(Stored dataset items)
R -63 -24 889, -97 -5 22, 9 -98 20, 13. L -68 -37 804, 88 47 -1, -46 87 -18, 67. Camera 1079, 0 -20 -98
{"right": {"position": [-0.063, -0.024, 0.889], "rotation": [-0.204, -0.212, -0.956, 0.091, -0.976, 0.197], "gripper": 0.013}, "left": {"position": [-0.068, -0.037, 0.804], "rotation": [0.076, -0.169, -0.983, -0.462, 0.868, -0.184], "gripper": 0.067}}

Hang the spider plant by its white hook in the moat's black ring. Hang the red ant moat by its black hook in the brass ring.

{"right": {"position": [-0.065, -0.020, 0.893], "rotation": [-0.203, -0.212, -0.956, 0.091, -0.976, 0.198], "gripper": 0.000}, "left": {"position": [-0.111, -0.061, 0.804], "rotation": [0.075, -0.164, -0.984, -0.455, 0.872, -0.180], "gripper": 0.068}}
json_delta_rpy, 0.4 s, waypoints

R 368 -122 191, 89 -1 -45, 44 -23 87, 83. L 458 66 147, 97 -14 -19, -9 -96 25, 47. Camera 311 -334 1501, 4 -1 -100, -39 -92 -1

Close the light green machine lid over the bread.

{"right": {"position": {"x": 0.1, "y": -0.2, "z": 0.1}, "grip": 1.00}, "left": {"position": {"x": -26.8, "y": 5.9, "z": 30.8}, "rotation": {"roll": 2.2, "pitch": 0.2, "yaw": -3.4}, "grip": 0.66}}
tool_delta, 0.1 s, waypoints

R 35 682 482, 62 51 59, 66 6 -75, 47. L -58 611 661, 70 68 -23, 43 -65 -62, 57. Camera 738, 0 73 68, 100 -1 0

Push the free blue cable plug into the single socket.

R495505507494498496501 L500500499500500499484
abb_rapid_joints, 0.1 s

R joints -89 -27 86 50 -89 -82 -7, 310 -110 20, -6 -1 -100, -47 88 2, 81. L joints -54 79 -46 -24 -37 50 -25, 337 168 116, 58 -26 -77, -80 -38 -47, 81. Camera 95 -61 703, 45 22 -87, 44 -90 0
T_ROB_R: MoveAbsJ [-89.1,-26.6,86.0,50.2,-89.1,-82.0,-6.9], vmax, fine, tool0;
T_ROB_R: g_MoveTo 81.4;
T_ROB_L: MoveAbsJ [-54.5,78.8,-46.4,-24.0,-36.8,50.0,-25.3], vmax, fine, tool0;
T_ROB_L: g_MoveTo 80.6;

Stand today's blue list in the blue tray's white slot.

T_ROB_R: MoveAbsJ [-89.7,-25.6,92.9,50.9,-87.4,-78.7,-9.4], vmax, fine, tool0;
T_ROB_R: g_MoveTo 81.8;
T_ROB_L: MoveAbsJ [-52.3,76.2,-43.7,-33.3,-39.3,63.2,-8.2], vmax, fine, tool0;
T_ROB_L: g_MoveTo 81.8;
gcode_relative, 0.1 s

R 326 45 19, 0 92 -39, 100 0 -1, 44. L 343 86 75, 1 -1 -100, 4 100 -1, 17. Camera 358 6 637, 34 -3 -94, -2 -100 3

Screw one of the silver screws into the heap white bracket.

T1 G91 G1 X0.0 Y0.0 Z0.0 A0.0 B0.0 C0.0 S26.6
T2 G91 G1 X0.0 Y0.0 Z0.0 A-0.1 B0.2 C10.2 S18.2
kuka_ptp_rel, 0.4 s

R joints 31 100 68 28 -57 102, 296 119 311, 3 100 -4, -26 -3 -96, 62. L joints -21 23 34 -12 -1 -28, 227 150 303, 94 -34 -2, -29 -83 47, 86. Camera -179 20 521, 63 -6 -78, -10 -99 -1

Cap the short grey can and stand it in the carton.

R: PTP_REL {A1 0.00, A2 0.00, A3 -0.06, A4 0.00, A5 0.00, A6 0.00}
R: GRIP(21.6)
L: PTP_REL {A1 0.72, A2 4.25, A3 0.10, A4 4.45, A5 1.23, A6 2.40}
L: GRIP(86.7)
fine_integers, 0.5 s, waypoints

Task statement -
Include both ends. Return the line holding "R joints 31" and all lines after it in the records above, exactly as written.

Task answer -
R joints 31 100 68 28 -57 102, 296 119 311, 3 100 -4, -26 -3 -96, 62. L joints -21 23 34 -12 -1 -28, 227 150 303, 94 -34 -2, -29 -83 47, 86. Camera -179 20 521, 63 -6 -78, -10 -99 -1

Cap the short grey can and stand it in the carton.

R: PTP_REL {A1 0.00, A2 0.00, A3 -0.06, A4 0.00, A5 0.00, A6 0.00}
R: GRIP(21.6)
L: PTP_REL {A1 0.72, A2 4.25, A3 0.10, A4 4.45, A5 1.23, A6 2.40}
L: GRIP(86.7)
fine_integers, 0.5 s, waypoints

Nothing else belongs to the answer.